Tuesday, 15 July 2014


A FAN’S NOTES

 

RE2PECT

 

That’s not the way Otis Redding wrote it. That’s not the way Aretha Franklin sang it. But they were not ghosts in Nike’s massive marketing machine. During tonight’s telecast of Major League Baseball’s annual all-star game the American sports and lifestyle brand will pay homage to one of its most enduring and reliable celebrity assets, New York Yankees team captain and shortstop Derek Jeter. The 1:31 commercial is already up at Nike’s Jordan.com site and at Sports Illustrated’s Extra Mustard.

 

Jeter is 40 now. At the mid-summer break of his 20th season, he’s hitting a solid .272 but that’s almost 40 points below his current lifetime battering average of .311. Hardcore seamheads disparage his defense on the shale between second and third even though he has won five Gold Gloves. And five World Series championship rings. He will retire as one of the greatest New York Yankees ever. This is substantial praise in baseball’s modern era of free agency and expansion. This is very different from retiring as the greatest Florida/Miami Marlin ever. Nike marketing execs never once had a whiff of scandal, not sex, not violence, not steroids. And yet, Jeter is an easy player to loathe. Primarily because the New Jersey native is a Yankee, always has been and because he did not wear number 2 on his back for the Montreal Expos (insert your club here).

 

The RE2PECT spot opens with Jeter walking to the plate at home in the Bronx. He adjusts the brim of his batting helmet. The opposing pitcher looking in to his catcher for the sign tugs the brim of his Boston cap down lower. The Yankees’ third base coach taps the brim of his helmet to relay a dugout message to the hitter. The fans in the stadium, including director Spike Lee and 9/11 Mayor Rudy Giuliani, then tip their caps to the Yankee captain.
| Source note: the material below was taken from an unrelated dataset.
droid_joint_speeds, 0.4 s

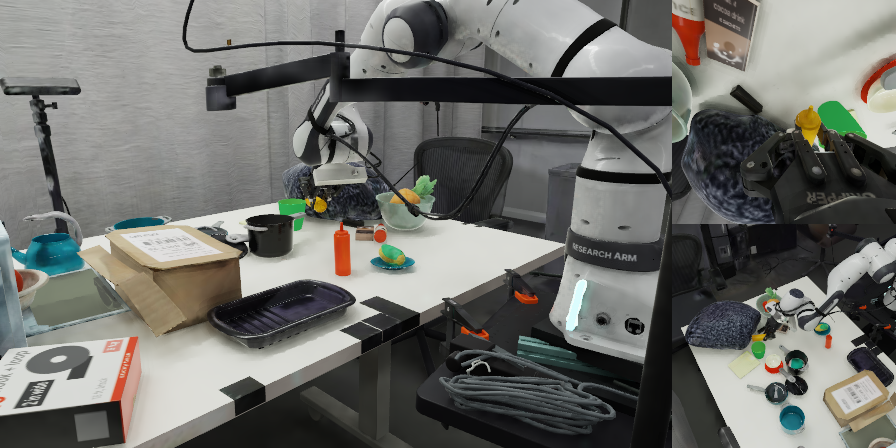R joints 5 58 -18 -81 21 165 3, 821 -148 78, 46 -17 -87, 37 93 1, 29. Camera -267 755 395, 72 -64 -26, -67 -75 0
On the streets of New York City cabbies, cops, firemen, a hotel doorman in an elaborate uniform, more fans and sundry celebrities pause to tip their caps to Jeter. It’s enough to make a middle-aged and sentimental sports fan grow misty eyed. Instant nostalgia is neatly avoided with instances of humour akin to a fade-away slide: the faces of three Jeter-saluting cross-town rival New York Mets along with their hydrocephalic mascot Mr. Met are conspicuously pixilated to ensure anonymity.

 
There is one simple, fundamental law in advertising. The target audience/market must receive something of equal or greater value in exchange for the time and attention however requested/suggested by the brand. RE2PECT, like all Nike commercials, is beautifully shot. Evocative of times we remember as playground dreamers and the grey swiftness of those later days when pick up games and hardcore fandom revealed themselves as the only viable options. The RE2PECT ad is a tribute and a grateful thank you to a class act. It is entertaining; it feels good; it is a brand equity home run. It also reinvigorates awareness of the company’s Michael Jordan branded line of sports gear. But Nike couldn’t leave it at that. Unfortunately you can buy the RE2PECT t-shirt and the RE2PECT hat - complete with Jeter’s baseball number and Jordan’s basketball logo silhouette.